Clinical Innovation for Antimicrobial Resistance
Despite the enormity of the problem, the panelists stressed that AMR is not an insurmountable challenge. In fact, some solutions are already emerging.
- Pull incentives: Krause emphasized models such as the United Kingdom’s subscription-based payments, where companies are paid for access to antibiotics regardless of how much is used. This detaches revenue from volume, thus encouraging developers to bring new products to market. He cautioned that these incentives are only part of the solution: “That might get you back to baseline, but that doesn’t represent profit.”
- R&D partnerships: Public-private partnerships are crucial. “I always like to point to Operation Warp Speed during COVID-19 as an example,” Krause said. “When we have a serious problem, public-private partnerships can fix anything.” While Warp Speed is not the standard for clinical trials and federal approval, it does represent an example of academia, government, and industry working together to solve an urgent problem.
- Artificial intelligence: Patel pointed to the promise of AI in analyzing electronic health records by identifying patterns of resistance, predicting outbreaks, and guiding clinical decisions. Krause emphasized that AI is helping his company develop antibiotics with “completely novel chemistry” that target bacterial mechanisms that “haven’t been exploited for clinical use previously.”

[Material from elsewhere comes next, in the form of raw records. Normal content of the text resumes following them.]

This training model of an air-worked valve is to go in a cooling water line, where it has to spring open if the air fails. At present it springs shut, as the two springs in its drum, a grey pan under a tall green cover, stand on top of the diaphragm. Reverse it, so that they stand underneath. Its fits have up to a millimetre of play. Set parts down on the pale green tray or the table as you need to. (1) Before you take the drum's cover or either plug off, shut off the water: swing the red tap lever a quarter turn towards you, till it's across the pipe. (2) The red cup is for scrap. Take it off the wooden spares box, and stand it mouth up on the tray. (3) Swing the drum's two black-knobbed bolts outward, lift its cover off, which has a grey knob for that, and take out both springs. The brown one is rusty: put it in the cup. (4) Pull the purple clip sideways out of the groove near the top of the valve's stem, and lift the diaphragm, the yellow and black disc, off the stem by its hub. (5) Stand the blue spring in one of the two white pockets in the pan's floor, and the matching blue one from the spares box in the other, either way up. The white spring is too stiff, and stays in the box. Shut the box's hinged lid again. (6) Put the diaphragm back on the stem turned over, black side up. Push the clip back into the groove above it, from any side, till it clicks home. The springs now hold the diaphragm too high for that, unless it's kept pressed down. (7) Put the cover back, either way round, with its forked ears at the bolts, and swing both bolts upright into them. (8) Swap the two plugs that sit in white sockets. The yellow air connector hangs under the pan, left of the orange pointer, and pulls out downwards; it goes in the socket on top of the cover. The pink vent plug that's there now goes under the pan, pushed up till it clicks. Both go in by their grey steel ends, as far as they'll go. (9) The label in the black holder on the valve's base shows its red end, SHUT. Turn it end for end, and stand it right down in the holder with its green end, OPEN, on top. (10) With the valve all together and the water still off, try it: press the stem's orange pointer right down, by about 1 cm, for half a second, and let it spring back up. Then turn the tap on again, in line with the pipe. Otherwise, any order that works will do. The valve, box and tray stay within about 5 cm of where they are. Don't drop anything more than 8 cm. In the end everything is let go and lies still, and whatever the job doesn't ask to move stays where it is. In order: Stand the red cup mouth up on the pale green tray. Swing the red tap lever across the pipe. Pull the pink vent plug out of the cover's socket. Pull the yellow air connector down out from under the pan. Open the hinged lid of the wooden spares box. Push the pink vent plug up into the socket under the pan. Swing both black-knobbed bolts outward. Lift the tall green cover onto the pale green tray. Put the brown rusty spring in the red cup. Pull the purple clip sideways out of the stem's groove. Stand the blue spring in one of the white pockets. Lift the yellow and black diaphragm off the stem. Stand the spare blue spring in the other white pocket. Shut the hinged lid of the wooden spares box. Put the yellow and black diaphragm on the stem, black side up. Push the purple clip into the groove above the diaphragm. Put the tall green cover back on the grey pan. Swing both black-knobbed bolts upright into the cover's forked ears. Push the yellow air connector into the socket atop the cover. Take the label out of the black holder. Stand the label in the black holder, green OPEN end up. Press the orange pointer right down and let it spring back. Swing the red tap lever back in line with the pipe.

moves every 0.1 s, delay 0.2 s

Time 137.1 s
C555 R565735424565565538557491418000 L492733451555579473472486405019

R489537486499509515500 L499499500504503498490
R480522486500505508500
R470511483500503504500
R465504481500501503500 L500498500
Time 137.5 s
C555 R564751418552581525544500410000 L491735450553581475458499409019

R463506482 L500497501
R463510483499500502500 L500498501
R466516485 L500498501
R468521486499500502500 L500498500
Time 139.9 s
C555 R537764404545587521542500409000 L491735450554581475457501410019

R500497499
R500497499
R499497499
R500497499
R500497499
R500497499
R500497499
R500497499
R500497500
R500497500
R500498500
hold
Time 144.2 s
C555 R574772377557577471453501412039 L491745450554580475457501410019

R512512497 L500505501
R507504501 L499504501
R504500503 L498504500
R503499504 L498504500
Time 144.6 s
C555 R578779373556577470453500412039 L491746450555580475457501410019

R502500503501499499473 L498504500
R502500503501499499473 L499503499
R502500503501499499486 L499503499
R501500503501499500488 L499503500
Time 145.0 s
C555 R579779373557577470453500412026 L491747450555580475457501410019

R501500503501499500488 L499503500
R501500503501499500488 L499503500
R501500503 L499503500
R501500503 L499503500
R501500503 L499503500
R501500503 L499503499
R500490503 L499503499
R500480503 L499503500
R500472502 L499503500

- Stewardship programs and education: Hospitals should embed stewardship practices into routine care. But that must be coupled with education for both clinicians and patients about when antibiotics are, and are not, appropriate.
While the discussion focused largely on U.S. policy and innovation, the panelists emphasized that AMR is a global crisis. “We want people to be able to travel,” said Shenoy. “But when people come back or move between areas…there is a real threat.” After all, microbes don’t respect international borders.
How the challenge of antimicrobial resistance is met will reshape the future of care, the group agreed. “This is a solvable problem,” said Shenoy. “But it needs urgency, coordination, and sustained investment across sectors.” The solution will likely require a shift in how healthcare professionals and patients value antibiotics: not as expendable panaceas, but as critical and targeted infrastructure to protect the well-being of individuals and populations.